Whole genome comparison of Pakistani Corona virus with Chinese and US Strains along with its predictive severity of COVID-19

Gene Rep. 2021 Jun:23:101139. doi: 10.1016/j.genrep.2021.101139. Epub 2021 Apr 15.

Abstract

Initially submitted 784 SARS-nCoV2 whole genome sequences on NCBI Virus database were selected for phylogenetic analysis to look into their similarities with two of Pakistani sequenced coronavirus strains having accessions of MT240479 and MT262993. The MT240479 named (Gilgit1-Pak) was found in close proximity to MT184913 named (CruiseA-USA), while MT262993 named (Manga-Pak) was in neighboring to MT039887 named (WI-USA) strain, which were further chosen for variant calling analysis along with reference genome NC_045512 as out-group to construct concluding cladogram and looked for evolutionary distance with PAUP software in this article. Aforementioned Pakistani strains each of having 29,836 bases were compared with MT263429 (WI-USA) of 29,889 bases and MT259229 (Wuhan-P.R. China) of 29,864 bases. Whole genome variant calling pipeline revealed 31 variants in both Pakistani strains collectively (Manga-Pak vs USA having 2del & 7SNPs, while different from Chinese strain with 2del & 2SNPs, similarly Gilgit1-Pak vs USA having 10SNPs, while different from Chinese strains having 8SNPs). These variants harbour ORF1ab, ORF1a and N genes having their role is viral replication/translation, host innate immunity and viral capsid formation respectively. These novel variants may be one of the reasons for low mortality rate in Pakistan with 385 deaths as compared to USA with 63,871 and P.R. China with 4633 by May 01, 2020. However functional characterization of these variants and their integrations with other viral proteins including variability of human receptors (ACE2 & NRP1) may be the other reasons for unlikely COVID-19 statistics in Pakistan which need further confirmatory studies.
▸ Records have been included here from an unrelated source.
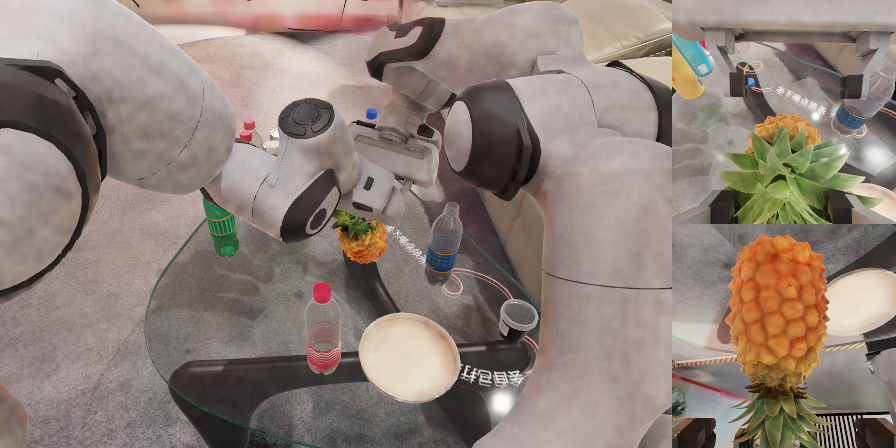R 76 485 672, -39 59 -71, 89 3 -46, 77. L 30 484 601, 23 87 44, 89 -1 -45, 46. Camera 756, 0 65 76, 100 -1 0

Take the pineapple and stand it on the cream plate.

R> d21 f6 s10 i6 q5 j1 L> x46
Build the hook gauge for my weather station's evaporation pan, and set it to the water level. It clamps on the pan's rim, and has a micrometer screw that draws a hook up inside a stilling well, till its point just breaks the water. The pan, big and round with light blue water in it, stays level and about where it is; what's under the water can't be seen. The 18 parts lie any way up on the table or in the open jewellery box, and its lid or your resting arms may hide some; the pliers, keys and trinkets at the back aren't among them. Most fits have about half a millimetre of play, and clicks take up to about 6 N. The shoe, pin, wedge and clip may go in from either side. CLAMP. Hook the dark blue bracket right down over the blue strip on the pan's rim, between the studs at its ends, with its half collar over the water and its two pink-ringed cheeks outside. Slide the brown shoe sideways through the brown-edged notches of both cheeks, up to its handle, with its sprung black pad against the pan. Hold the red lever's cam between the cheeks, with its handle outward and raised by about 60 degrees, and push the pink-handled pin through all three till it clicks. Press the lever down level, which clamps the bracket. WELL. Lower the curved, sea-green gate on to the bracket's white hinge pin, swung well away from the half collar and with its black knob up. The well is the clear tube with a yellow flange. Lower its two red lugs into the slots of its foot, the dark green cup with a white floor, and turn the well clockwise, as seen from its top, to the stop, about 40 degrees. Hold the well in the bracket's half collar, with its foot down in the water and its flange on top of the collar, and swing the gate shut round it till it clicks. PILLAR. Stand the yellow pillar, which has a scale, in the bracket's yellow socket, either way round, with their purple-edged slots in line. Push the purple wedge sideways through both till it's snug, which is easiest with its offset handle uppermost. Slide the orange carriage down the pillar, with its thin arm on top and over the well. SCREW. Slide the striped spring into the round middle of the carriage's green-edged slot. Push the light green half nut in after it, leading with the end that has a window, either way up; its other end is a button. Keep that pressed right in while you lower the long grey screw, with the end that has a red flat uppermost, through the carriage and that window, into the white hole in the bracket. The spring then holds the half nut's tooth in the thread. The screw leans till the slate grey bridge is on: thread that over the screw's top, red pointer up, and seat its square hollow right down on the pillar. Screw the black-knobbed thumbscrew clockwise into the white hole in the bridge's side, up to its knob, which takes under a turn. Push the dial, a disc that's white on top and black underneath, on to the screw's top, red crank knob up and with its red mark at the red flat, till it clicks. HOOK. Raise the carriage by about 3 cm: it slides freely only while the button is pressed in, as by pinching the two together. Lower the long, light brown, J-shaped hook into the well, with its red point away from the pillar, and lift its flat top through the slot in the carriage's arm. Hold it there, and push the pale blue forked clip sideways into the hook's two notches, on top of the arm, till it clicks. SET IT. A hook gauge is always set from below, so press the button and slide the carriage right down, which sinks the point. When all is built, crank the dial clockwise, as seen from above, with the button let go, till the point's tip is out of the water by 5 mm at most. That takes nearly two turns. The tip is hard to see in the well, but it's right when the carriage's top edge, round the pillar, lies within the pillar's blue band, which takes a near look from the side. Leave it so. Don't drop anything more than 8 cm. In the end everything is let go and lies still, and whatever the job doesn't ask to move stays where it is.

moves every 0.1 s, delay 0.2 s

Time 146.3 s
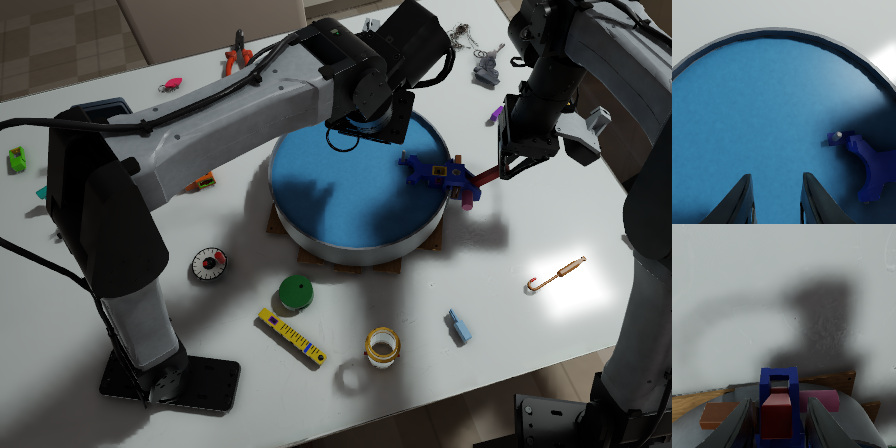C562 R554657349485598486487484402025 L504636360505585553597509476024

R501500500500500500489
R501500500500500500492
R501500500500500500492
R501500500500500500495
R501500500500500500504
Moreover, mutated N and ORF1a proteins in Pakistani strains were also analyzed by 3D structure modeling, which give another dimension of comparing these alterations at amino acid level. In a nutshell, these novel variants are correlated with reduced mortality of COVID-19 severity in Pakistan while more robust results can be obtained by wet lab experimentation. This also gives insight of genomic landscape of these indigenous strains to develop diagnostics kits, vaccines and therapeutic interventions.

Keywords: 3D structural modeling; BAM, binary alignment maps; DNA, deoxyribonucleic acid; NCBI, National Center for Biotechnology Information; Pakistani SARS-nCoV2; Phylogenetic analysis; SAM, sequence alignment maps; SARS-nCoV, severe acute respiratory syndrome novel coronavirus; Variant calling pipeline.